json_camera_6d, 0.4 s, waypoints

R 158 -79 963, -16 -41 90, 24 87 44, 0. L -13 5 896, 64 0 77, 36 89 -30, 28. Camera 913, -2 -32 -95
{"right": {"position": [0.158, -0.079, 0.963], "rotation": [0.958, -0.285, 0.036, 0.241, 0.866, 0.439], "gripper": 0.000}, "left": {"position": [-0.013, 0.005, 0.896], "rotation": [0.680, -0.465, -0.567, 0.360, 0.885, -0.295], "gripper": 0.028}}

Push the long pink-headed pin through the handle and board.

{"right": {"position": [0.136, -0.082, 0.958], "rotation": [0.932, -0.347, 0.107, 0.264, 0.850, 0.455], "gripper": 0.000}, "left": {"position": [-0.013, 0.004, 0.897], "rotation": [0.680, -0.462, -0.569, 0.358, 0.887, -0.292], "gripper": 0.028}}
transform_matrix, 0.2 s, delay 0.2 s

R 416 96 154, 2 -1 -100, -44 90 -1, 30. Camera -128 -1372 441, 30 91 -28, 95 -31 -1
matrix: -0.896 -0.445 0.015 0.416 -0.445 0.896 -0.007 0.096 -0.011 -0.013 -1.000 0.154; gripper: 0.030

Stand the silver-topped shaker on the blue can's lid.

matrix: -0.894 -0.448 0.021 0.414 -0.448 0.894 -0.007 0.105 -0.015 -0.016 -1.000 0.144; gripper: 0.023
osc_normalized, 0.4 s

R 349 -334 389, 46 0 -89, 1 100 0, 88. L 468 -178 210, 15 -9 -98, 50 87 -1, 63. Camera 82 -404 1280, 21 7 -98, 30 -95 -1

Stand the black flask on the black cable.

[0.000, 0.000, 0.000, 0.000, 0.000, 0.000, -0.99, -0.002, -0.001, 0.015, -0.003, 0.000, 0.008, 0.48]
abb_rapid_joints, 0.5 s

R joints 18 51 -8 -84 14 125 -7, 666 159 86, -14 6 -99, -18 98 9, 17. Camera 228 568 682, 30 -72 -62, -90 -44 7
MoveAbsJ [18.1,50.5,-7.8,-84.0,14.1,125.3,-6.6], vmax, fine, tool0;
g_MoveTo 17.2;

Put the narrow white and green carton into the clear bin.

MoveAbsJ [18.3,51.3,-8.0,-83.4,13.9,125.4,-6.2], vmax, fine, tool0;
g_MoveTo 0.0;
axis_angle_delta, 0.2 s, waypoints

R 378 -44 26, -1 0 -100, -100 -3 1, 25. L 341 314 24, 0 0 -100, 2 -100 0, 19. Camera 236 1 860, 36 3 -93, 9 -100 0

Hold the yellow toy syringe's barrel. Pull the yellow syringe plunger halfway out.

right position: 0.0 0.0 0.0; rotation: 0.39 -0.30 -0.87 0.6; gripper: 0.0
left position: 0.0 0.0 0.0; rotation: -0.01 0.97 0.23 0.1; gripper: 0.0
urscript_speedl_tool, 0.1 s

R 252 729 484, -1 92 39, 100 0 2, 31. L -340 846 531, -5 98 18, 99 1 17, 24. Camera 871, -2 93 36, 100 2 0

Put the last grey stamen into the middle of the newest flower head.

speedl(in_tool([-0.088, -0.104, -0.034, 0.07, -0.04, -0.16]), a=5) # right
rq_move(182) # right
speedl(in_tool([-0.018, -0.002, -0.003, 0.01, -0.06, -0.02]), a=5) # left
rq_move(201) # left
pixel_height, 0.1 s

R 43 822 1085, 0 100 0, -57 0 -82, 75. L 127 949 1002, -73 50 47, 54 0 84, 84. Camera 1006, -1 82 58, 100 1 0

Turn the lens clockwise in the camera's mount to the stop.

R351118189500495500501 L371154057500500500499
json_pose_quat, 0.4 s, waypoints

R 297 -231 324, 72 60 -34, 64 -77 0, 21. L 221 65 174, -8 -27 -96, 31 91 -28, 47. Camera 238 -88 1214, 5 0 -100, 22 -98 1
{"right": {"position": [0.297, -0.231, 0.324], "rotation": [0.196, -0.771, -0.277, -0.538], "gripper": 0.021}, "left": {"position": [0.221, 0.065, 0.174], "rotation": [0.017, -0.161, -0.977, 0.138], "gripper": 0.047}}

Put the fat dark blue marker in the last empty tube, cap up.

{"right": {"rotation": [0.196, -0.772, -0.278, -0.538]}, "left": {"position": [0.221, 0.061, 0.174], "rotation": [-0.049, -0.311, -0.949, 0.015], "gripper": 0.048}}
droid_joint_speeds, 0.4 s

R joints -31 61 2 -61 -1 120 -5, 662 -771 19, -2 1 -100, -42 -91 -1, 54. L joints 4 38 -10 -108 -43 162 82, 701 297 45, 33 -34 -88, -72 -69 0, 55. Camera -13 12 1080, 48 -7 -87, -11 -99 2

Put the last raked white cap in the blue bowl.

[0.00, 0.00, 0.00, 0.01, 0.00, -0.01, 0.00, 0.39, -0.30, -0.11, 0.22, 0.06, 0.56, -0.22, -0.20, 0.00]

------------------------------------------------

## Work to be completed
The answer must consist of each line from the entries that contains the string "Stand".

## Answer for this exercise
Stand the silver-topped shaker on the blue can's lid.
Stand the black flask on the black cable.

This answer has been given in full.